Written by: John Stephen 

As the frenzy and stress that accompanies the end of the semester descends like a weight upon campus, many students may question why they are required to take so many classes, especially electives that are not relevant to their major.

Electives, however, are not a waste of time; they are essential in building a student’s foundation for their college years, careers and all other post-college endeavors.

Electives help students discover the major and career path they want to pursue, and students need all the help they can get when choosing a major.

Half of the students who declare a major when first entering college end up changing it, according to Dr. Fritz Grupe of MyMajors.com, a site that assists students with college and career planning. UC Berkeley’s Career Center said these students will end up changing their major not just once but three to five times.

When students decide they are unsatisfied with their current major, electives inform students what options are available. They introduce students to a variety of fields and topics that they most likely would not experience if they were only required to take courses within their major.
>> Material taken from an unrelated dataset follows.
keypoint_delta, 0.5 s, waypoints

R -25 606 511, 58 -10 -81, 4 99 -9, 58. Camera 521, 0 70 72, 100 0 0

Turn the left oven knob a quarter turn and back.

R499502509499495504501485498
Electives let students dip their toes into a certain pool of study, which is a chance to assess a major’s merits before diving completely into it. As a result, students are better prepared to make a wise, appropriate major choice.

Many students will choose a post-college career that is unrelated to their major. Electives provide students with basic knowledge on a myriad of subjects, and that knowledge may prove to be the key in snagging a job that isn’t connected to a student’s main area of study. Likewise, an elective course may give students access to a job field that would otherwise be restricted from them.

Electives don’t only help a student’s career; they also help to produce a well-rounded college graduate who flourishes in several different interests. A student may enter an elective class begrudgingly, mourning the fact that it is required, but come out of the same class with a newfound fascination, hobby or even passion.

The electives college students take will also widen their sphere of understanding through the exploration of different cultures, places, art forms, etc. Such learning makes students more aware and responsive to the rest of humanity.

The benefits of taking electives are numerous and wide-ranging, but many students fail to see them because these benefits aren’t reaped until after graduation; instead, students see yet another course to steal away their time and exhaust them with work.

No discipline, academic or otherwise, seems pleasant at the moment, but rather painful; however, later on such discipline provides many gains to those who are trained by it. While electives may seem to be a pointless, unnecessary way to spend time in college, they will prove to be profitable in many ways after those college days come to an end.